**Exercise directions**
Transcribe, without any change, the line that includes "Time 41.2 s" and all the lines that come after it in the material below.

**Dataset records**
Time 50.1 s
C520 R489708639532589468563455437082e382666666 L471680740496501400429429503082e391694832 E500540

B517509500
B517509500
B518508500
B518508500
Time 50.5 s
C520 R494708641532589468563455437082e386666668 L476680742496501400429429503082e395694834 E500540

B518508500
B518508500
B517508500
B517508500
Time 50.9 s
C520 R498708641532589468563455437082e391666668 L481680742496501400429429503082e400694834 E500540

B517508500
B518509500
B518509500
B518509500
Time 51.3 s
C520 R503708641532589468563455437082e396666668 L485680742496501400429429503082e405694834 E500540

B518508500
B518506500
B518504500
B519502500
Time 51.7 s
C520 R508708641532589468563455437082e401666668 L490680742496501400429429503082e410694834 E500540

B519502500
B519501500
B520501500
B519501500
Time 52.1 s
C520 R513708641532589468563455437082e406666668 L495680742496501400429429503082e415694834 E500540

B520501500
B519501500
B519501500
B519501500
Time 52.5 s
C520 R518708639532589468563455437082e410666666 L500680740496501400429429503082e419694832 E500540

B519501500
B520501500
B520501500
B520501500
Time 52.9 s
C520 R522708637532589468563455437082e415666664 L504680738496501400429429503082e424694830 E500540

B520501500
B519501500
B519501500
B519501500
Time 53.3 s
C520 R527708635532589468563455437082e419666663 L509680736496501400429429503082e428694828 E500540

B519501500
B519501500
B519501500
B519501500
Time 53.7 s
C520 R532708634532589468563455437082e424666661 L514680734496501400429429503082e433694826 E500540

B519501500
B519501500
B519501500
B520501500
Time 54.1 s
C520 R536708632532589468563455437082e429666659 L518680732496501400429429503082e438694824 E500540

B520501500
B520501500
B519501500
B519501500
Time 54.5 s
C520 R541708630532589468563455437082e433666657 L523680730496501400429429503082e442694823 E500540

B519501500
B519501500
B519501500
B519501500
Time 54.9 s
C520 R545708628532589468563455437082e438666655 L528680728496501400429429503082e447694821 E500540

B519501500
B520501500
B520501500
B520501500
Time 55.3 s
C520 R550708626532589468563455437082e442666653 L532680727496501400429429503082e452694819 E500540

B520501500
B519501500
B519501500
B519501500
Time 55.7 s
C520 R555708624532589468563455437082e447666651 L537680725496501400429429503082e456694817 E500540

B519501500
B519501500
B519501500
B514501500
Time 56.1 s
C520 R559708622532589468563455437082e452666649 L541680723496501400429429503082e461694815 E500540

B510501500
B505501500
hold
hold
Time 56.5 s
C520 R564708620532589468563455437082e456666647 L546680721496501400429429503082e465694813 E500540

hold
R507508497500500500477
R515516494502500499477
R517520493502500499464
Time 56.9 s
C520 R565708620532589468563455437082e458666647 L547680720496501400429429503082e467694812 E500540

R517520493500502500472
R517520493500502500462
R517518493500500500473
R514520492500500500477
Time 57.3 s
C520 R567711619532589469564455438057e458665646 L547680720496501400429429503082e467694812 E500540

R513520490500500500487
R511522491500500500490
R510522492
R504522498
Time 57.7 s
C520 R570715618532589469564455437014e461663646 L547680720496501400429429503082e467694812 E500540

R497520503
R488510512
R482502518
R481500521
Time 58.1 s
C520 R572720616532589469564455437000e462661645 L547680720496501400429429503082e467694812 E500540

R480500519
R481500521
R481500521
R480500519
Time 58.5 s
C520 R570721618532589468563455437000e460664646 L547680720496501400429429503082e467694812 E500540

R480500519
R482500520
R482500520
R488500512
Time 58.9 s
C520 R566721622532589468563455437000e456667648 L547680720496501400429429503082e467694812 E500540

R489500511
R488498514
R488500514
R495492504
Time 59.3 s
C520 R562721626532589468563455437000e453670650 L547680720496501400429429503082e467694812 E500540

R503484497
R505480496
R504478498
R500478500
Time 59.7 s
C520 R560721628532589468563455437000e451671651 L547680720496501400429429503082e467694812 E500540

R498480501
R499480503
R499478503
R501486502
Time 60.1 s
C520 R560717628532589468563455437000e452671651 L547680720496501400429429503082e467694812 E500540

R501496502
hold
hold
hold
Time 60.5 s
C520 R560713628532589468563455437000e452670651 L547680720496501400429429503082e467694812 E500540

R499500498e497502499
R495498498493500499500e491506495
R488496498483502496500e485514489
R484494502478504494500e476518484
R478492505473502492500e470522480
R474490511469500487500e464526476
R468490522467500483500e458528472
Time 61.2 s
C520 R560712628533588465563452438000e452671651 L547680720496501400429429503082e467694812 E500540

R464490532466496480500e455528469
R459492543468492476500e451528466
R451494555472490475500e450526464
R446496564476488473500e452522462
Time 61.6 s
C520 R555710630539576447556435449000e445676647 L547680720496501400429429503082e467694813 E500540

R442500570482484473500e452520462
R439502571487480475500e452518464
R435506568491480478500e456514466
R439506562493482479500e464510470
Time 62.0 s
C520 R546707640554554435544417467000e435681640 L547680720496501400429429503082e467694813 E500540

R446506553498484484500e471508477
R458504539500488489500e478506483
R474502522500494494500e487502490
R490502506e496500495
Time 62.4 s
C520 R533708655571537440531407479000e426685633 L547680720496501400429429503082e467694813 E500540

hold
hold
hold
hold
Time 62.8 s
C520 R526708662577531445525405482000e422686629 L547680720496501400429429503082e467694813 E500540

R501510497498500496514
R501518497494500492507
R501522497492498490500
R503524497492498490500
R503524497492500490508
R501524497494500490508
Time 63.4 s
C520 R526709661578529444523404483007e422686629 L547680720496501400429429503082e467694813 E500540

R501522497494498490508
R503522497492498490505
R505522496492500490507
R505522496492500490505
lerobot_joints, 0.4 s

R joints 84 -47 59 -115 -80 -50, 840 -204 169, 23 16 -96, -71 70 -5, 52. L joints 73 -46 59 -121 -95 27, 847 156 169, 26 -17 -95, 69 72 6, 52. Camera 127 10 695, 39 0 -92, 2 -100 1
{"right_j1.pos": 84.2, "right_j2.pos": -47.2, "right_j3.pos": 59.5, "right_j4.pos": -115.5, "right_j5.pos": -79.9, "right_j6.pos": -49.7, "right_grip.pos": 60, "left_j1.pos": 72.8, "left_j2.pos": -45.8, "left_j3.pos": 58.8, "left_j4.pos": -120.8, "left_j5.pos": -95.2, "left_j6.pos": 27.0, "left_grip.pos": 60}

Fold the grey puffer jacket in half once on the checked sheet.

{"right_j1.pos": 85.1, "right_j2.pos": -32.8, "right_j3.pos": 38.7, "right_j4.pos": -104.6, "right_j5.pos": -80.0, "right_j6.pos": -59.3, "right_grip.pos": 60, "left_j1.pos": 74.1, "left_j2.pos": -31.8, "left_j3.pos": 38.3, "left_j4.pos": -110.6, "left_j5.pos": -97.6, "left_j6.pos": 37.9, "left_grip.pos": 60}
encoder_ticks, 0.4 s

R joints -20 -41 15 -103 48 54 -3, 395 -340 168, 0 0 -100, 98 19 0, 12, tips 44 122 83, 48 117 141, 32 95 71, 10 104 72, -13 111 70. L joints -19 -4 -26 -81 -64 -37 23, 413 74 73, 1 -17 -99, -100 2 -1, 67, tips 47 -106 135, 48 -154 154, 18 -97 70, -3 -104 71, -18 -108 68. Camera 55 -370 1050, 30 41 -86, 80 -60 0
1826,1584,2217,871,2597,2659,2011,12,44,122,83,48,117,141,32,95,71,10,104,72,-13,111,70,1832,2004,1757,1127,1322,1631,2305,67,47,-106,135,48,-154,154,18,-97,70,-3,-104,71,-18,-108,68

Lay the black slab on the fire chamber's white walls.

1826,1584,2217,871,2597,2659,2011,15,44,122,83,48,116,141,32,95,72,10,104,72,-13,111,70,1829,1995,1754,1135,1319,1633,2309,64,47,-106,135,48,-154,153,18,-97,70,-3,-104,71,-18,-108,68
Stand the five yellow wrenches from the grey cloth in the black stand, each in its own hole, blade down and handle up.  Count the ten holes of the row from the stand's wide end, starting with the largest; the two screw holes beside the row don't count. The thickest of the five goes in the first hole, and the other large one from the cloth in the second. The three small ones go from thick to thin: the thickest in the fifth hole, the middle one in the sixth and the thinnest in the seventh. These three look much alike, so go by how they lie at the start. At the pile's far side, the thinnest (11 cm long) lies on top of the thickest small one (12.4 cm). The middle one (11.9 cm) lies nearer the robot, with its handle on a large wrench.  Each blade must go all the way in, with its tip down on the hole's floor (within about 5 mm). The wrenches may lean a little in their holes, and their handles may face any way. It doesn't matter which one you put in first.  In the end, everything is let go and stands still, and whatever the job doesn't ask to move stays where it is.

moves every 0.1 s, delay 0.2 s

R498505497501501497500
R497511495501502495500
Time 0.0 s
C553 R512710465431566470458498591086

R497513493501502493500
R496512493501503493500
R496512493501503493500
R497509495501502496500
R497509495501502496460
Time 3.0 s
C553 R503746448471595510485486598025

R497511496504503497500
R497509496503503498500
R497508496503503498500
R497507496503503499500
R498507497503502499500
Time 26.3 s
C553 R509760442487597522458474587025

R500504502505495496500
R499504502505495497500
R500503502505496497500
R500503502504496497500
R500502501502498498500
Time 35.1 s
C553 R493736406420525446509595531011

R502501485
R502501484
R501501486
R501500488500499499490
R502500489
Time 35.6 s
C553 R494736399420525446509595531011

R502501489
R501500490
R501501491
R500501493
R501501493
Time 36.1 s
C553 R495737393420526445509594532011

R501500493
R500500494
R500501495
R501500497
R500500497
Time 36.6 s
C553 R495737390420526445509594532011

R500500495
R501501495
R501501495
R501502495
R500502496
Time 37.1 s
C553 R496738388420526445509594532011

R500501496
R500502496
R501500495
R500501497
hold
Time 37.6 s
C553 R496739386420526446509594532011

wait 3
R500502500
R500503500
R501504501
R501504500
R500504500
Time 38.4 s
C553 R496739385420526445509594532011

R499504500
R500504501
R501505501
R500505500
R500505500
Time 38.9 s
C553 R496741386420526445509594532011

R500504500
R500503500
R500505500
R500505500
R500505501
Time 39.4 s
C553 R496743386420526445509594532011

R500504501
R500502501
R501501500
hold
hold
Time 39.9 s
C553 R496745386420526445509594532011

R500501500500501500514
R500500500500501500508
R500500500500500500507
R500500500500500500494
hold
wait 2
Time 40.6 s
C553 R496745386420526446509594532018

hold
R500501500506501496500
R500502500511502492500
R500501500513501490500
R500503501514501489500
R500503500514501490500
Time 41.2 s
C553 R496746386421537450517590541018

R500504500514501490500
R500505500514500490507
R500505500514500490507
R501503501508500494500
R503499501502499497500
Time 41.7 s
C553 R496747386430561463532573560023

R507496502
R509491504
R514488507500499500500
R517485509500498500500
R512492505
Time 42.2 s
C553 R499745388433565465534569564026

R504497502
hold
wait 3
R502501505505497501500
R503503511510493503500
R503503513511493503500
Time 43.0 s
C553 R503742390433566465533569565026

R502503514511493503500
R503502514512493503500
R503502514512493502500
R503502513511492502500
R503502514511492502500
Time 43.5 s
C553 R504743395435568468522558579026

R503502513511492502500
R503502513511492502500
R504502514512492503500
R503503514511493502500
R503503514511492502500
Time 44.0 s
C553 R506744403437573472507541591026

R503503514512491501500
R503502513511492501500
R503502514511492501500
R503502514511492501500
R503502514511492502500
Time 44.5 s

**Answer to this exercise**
Time 41.2 s
C553 R496746386421537450517590541018

R500504500514501490500
R500505500514500490507
R500505500514500490507
R501503501508500494500
R503499501502499497500
Time 41.7 s
C553 R496747386430561463532573560023

R507496502
R509491504
R514488507500499500500
R517485509500498500500
R512492505
Time 42.2 s
C553 R499745388433565465534569564026

R504497502
hold
wait 3
R502501505505497501500
R503503511510493503500
R503503513511493503500
Time 43.0 s
C553 R503742390433566465533569565026

R502503514511493503500
R503502514512493503500
R503502514512493502500
R503502513511492502500
R503502514511492502500
Time 43.5 s
C553 R504743395435568468522558579026

R503502513511492502500
R503502513511492502500
R504502514512492503500
R503503514511493502500
R503503514511492502500
Time 44.0 s
C553 R506744403437573472507541591026

R503503514512491501500
R503502513511492501500
R503502514511492501500
R503502514511492501500
R503502514511492502500
Time 44.5 s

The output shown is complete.